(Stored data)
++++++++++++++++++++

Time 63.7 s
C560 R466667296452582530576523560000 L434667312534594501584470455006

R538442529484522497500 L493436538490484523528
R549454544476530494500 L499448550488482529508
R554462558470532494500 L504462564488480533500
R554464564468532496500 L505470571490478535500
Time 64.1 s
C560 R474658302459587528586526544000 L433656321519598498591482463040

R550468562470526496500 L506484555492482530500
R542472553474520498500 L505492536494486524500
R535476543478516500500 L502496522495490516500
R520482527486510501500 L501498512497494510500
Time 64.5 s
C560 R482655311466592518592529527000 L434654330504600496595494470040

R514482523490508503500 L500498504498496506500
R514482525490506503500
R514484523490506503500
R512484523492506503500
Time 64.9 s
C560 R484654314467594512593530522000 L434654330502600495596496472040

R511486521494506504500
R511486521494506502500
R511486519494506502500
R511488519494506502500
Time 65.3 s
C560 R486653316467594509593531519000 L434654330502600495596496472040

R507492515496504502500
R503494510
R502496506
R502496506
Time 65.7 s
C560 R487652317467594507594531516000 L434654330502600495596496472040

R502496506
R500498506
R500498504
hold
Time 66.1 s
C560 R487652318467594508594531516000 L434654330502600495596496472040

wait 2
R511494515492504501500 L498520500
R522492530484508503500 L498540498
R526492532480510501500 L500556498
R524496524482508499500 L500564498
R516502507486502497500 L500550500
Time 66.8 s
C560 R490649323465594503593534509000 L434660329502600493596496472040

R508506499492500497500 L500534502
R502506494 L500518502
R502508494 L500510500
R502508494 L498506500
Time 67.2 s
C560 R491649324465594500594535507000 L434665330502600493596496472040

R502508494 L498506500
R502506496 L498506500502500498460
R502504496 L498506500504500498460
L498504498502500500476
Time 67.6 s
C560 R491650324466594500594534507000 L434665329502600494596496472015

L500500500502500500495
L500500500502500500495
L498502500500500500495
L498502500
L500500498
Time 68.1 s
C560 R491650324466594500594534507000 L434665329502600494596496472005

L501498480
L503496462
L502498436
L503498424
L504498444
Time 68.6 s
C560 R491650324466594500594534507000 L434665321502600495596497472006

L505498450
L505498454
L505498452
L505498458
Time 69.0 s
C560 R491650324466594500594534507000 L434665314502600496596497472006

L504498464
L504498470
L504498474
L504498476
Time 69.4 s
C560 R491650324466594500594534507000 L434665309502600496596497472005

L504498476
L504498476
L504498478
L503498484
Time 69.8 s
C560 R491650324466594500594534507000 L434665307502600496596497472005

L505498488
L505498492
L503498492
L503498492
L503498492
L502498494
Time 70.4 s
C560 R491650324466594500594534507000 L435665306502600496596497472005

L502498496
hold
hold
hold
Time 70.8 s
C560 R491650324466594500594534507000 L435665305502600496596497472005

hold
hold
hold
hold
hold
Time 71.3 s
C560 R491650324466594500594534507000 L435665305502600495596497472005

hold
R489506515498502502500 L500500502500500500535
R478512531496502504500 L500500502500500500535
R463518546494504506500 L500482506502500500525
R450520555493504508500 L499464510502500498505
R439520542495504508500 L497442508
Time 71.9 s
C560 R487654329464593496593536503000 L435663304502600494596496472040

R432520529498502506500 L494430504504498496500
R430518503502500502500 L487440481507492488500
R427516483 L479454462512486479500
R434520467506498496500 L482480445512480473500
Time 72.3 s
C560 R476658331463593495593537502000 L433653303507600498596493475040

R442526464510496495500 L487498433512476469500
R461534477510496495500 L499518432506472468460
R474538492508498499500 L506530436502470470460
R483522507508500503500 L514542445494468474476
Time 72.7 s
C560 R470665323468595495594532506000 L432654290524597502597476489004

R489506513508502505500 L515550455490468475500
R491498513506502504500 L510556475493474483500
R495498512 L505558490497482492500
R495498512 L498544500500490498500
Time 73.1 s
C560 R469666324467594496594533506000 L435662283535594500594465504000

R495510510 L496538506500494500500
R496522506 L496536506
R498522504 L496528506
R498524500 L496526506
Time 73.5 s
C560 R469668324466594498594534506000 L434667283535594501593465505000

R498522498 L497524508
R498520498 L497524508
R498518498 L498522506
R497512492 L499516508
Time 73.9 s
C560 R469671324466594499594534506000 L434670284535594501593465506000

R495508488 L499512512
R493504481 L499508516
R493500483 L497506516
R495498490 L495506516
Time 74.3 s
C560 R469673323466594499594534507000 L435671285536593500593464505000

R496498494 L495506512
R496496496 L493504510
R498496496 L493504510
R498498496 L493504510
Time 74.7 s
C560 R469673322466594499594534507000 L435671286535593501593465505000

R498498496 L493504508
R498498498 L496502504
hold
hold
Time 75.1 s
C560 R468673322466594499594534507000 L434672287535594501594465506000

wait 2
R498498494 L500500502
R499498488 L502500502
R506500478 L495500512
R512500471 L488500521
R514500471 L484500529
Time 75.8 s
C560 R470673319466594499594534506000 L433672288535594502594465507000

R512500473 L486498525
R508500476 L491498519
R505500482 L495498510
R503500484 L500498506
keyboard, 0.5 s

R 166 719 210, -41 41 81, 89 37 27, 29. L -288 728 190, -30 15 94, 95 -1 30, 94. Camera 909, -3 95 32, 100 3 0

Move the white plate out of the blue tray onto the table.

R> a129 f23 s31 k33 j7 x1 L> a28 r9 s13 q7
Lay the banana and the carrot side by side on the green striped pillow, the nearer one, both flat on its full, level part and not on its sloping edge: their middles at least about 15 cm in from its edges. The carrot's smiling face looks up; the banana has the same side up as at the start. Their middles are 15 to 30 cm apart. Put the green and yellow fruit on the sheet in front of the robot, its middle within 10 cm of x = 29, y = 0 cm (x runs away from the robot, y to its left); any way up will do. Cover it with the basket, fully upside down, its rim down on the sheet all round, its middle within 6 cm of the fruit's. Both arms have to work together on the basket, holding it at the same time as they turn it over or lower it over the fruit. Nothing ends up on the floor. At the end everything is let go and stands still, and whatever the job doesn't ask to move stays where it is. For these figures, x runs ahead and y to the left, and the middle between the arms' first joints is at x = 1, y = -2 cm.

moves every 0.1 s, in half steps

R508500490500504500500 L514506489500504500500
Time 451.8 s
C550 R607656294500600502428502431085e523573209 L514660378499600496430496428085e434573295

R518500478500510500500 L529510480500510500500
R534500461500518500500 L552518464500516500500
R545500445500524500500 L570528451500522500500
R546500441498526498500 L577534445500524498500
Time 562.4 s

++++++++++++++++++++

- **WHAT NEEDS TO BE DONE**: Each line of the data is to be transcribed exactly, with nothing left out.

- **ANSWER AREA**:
Time 63.7 s
C560 R466667296452582530576523560000 L434667312534594501584470455006

R538442529484522497500 L493436538490484523528
R549454544476530494500 L499448550488482529508
R554462558470532494500 L504462564488480533500
R554464564468532496500 L505470571490478535500
Time 64.1 s
C560 R474658302459587528586526544000 L433656321519598498591482463040

R550468562470526496500 L506484555492482530500
R542472553474520498500 L505492536494486524500
R535476543478516500500 L502496522495490516500
R520482527486510501500 L501498512497494510500
Time 64.5 s
C560 R482655311466592518592529527000 L434654330504600496595494470040

R514482523490508503500 L500498504498496506500
R514482525490506503500
R514484523490506503500
R512484523492506503500
Time 64.9 s
C560 R484654314467594512593530522000 L434654330502600495596496472040

R511486521494506504500
R511486521494506502500
R511486519494506502500
R511488519494506502500
Time 65.3 s
C560 R486653316467594509593531519000 L434654330502600495596496472040

R507492515496504502500
R503494510
R502496506
R502496506
Time 65.7 s
C560 R487652317467594507594531516000 L434654330502600495596496472040

R502496506
R500498506
R500498504
hold
Time 66.1 s
C560 R487652318467594508594531516000 L434654330502600495596496472040

wait 2
R511494515492504501500 L498520500
R522492530484508503500 L498540498
R526492532480510501500 L500556498
R524496524482508499500 L500564498
R516502507486502497500 L500550500
Time 66.8 s
C560 R490649323465594503593534509000 L434660329502600493596496472040

R508506499492500497500 L500534502
R502506494 L500518502
R502508494 L500510500
R502508494 L498506500
Time 67.2 s
C560 R491649324465594500594535507000 L434665330502600493596496472040

R502508494 L498506500
R502506496 L498506500502500498460
R502504496 L498506500504500498460
L498504498502500500476
Time 67.6 s
C560 R491650324466594500594534507000 L434665329502600494596496472015

L500500500502500500495
L500500500502500500495
L498502500500500500495
L498502500
L500500498
Time 68.1 s
C560 R491650324466594500594534507000 L434665329502600494596496472005

L501498480
L503496462
L502498436
L503498424
L504498444
Time 68.6 s
C560 R491650324466594500594534507000 L434665321502600495596497472006

L505498450
L505498454
L505498452
L505498458
Time 69.0 s
C560 R491650324466594500594534507000 L434665314502600496596497472006

L504498464
L504498470
L504498474
L504498476
Time 69.4 s
C560 R491650324466594500594534507000 L434665309502600496596497472005

L504498476
L504498476
L504498478
L503498484
Time 69.8 s
C560 R491650324466594500594534507000 L434665307502600496596497472005

L505498488
L505498492
L503498492
L503498492
L503498492
L502498494
Time 70.4 s
C560 R491650324466594500594534507000 L435665306502600496596497472005

L502498496
hold
hold
hold
Time 70.8 s
C560 R491650324466594500594534507000 L435665305502600496596497472005

hold
hold
hold
hold
hold
Time 71.3 s
C560 R491650324466594500594534507000 L435665305502600495596497472005

hold
R489506515498502502500 L500500502500500500535
R478512531496502504500 L500500502500500500535
R463518546494504506500 L500482506502500500525
R450520555493504508500 L499464510502500498505
R439520542495504508500 L497442508
Time 71.9 s
C560 R487654329464593496593536503000 L435663304502600494596496472040

R432520529498502506500 L494430504504498496500
R430518503502500502500 L487440481507492488500
R427516483 L479454462512486479500
R434520467506498496500 L482480445512480473500
Time 72.3 s
C560 R476658331463593495593537502000 L433653303507600498596493475040

R442526464510496495500 L487498433512476469500
R461534477510496495500 L499518432506472468460
R474538492508498499500 L506530436502470470460
R483522507508500503500 L514542445494468474476
Time 72.7 s
C560 R470665323468595495594532506000 L432654290524597502597476489004

R489506513508502505500 L515550455490468475500
R491498513506502504500 L510556475493474483500
R495498512 L505558490497482492500
R495498512 L498544500500490498500
Time 73.1 s
C560 R469666324467594496594533506000 L435662283535594500594465504000

R495510510 L496538506500494500500
R496522506 L496536506
R498522504 L496528506
R498524500 L496526506
Time 73.5 s
C560 R469668324466594498594534506000 L434667283535594501593465505000

R498522498 L497524508
R498520498 L497524508
R498518498 L498522506
R497512492 L499516508
Time 73.9 s
C560 R469671324466594499594534506000 L434670284535594501593465506000

R495508488 L499512512
R493504481 L499508516
R493500483 L497506516
R495498490 L495506516
Time 74.3 s
C560 R469673323466594499594534507000 L435671285536593500593464505000

R496498494 L495506512
R496496496 L493504510
R498496496 L493504510
R498498496 L493504510
Time 74.7 s
C560 R469673322466594499594534507000 L435671286535593501593465505000

R498498496 L493504508
R498498498 L496502504
hold
hold
Time 75.1 s
C560 R468673322466594499594534507000 L434672287535594501594465506000

wait 2
R498498494 L500500502
R499498488 L502500502
R506500478 L495500512
R512500471 L488500521
R514500471 L484500529
Time 75.8 s
C560 R470673319466594499594534506000 L433672288535594502594465507000

R512500473 L486498525
R508500476 L491498519
R505500482 L495498510
R503500484 L500498506
keyboard, 0.5 s

R 166 719 210, -41 41 81, 89 37 27, 29. L -288 728 190, -30 15 94, 95 -1 30, 94. Camera 909, -3 95 32, 100 3 0

Move the white plate out of the blue tray onto the table.

R> a129 f23 s31 k33 j7 x1 L> a28 r9 s13 q7
Lay the banana and the carrot side by side on the green striped pillow, the nearer one, both flat on its full, level part and not on its sloping edge: their middles at least about 15 cm in from its edges. The carrot's smiling face looks up; the banana has the same side up as at the start. Their middles are 15 to 30 cm apart. Put the green and yellow fruit on the sheet in front of the robot, its middle within 10 cm of x = 29, y = 0 cm (x runs away from the robot, y to its left); any way up will do. Cover it with the basket, fully upside down, its rim down on the sheet all round, its middle within 6 cm of the fruit's. Both arms have to work together on the basket, holding it at the same time as they turn it over or lower it over the fruit. Nothing ends up on the floor. At the end everything is let go and stands still, and whatever the job doesn't ask to move stays where it is. For these figures, x runs ahead and y to the left, and the middle between the arms' first joints is at x = 1, y = -2 cm.

moves every 0.1 s, in half steps

R508500490500504500500 L514506489500504500500
Time 451.8 s
C550 R607656294500600502428502431085e523573209 L514660378499600496430496428085e434573295

R518500478500510500500 L529510480500510500500
R534500461500518500500 L552518464500516500500
R545500445500524500500 L570528451500522500500
R546500441498526498500 L577534445500524498500
Time 562.4 s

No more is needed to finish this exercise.